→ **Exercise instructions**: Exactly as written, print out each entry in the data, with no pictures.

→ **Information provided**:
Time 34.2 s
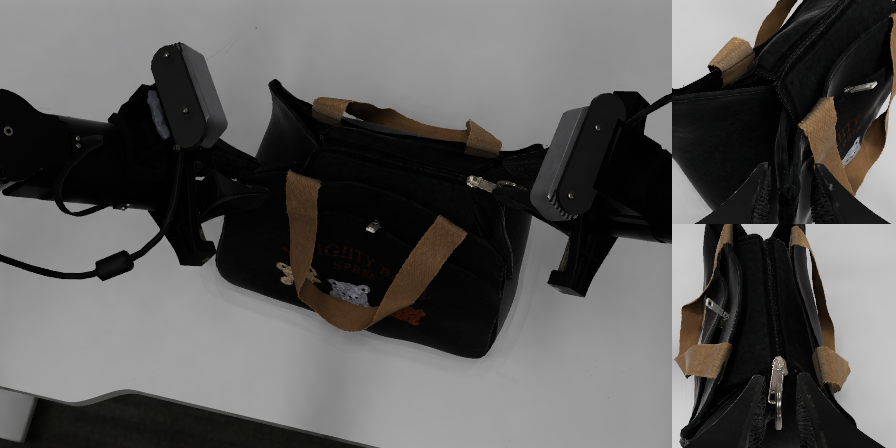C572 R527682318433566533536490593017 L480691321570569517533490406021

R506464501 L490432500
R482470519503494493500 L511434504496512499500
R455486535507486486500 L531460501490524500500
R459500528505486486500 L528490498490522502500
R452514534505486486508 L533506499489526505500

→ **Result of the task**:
Time 34.2 s
C572 R527682318433566533536490593017 L480691321570569517533490406021

R506464501 L490432500
R482470519503494493500 L511434504496512499500
R455486535507486486500 L531460501490524500500
R459500528505486486500 L528490498490522502500
R452514534505486486508 L533506499489526505500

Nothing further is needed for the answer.